Pero Sarkis seguía sin sentir nada.
Un buen día cansado de la ausencia de sentimientos, decidió subir una montaña muy alta. El ejercicio revitalizó su cuerpo, aunque mente y corazón siguieran en un estado de opacidad total. Entonces se fijó en el sol que ardía esplendoroso en el cielo.
¿ Por qué una persona optimista como él había sucumbido al desapego emocional ?
¿ A la triste apatía del sin sentir ?
Entonces notó una "presencia" apegada a su mente, un mal traspasado hace tiempo. El sol le transmitió la fuerza necesaria para poseer esta clarividencia.

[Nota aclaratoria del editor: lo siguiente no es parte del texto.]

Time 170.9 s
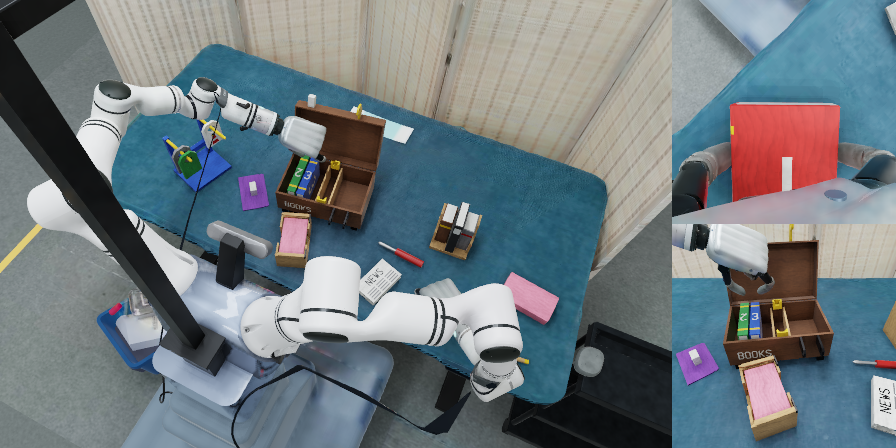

Respiró fuertemente y notó algo en su cabeza. Volvió a aspirar todo lo más enérgico que pudo. Si, notaba algo en su cerebro. Hundió su dedo índice en medio de su nariz y apretó. Un hilo de sangre brotó, pero no sufría por ello. Siguió hundiendo sus dedos más adentro, con los dedos índice y corazón podía tocar algo, como una pequeña piedra. Poco a poco la fue extrayendo. Sudaba mucho por el esfuerzo y la pérdida de sangre. Finalmente extrajo aquel pequeño objeto.
Observó con detenimiento el negro objeto. Era una simiente negra. Notaba una fuerte ola de egoísmo si acercaba la semilla a la cara. Una fuerte sensación de egoísmo irracional inundaba todo su ser.
Con mucha concentración apretó la semilla contra la palma de sus dos manos. Hasta que la redujo a simple polvo.
Sarkis podía volver a respirar con normalidad. Ya no se sentía pesado. Miró al sol. Sonrió.
Su vida escapó tranquilamente de su contenedor, y su cuerpo se desplomo despacio sobre el suelo.
Cierra tus ojos, encuéntrate y sigue para adelante. Buena Suerte.